A collection of common functions designed to streamline ETL, ELT, and data science workflows using pandas. This library provides utility methods for loading, transforming, and writing pandas DataFrames.
Features
- Load CSV files into pandas DataFrames with a wrapper function.
- Create DataFrames from lists, series, or dictionaries.
- Generate empty DataFrames.
- Convert DataFrames to dictionaries with multiple orientation options.

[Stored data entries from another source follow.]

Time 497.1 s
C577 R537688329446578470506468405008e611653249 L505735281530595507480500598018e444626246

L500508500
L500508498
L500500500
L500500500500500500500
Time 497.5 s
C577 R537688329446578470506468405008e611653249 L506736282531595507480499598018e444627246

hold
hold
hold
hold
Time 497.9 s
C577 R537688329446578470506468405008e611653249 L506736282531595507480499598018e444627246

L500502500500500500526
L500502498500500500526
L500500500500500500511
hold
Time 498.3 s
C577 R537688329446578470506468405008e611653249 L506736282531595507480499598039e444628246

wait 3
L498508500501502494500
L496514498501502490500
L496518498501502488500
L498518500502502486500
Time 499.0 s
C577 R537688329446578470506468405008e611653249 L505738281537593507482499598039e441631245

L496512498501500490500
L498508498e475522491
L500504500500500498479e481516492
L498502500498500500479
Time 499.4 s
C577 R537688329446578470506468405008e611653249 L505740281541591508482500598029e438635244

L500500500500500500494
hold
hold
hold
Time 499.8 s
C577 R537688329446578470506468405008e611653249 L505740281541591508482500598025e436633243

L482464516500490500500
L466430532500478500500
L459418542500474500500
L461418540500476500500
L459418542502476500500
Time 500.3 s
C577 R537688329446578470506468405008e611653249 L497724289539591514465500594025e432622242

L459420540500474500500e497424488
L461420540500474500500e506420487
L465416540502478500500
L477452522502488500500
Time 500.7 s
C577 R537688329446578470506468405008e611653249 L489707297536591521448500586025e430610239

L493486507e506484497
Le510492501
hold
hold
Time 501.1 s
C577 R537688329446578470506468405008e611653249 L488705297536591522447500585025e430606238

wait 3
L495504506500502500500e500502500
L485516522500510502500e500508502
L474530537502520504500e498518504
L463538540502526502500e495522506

- Write DataFrames to CSV files with customizable parameters.
Tech Stack
- Python 3
- pandas
Getting Started
Prerequisites
- Python 3.x installed
- pandas library installed (
pip install pandas)
Installation
Clone the repository:
git clone https://github.com/justin-napolitano/PandasAPI.git
cd PandasAPI
Usage
Import the PandasFunctions class from PandasFunctions.py and use its static methods:
from PandasFunctions import PandasFunctions
# Load CSV
df = PandasFunctions.Load.csv_to_df('file.csv')
# Create DataFrame
new_df = PandasFunctions.Load.create_df([{'col1': 1, 'col2': 2}])
# Transform DataFrame
records = PandasFunctions.Transform.df_to_record_dict(new_df, orient='records')
# Write DataFrame
PandasFunctions.Write.data_frame_to_csv(new_df, 'output.csv')
Project Structure
PandasAPI/
├── LICENSE
└── PandasFunctions.py # Core utility functions for pandas operations
Future Work / Roadmap
- Expand support for additional file formats (e.g., JSON, Excel).
- Add more transformation utilities for common data cleaning tasks.
- Enhance error handling and logging.
- Provide parameter flexibility for write operations.
- Include unit tests and example notebooks.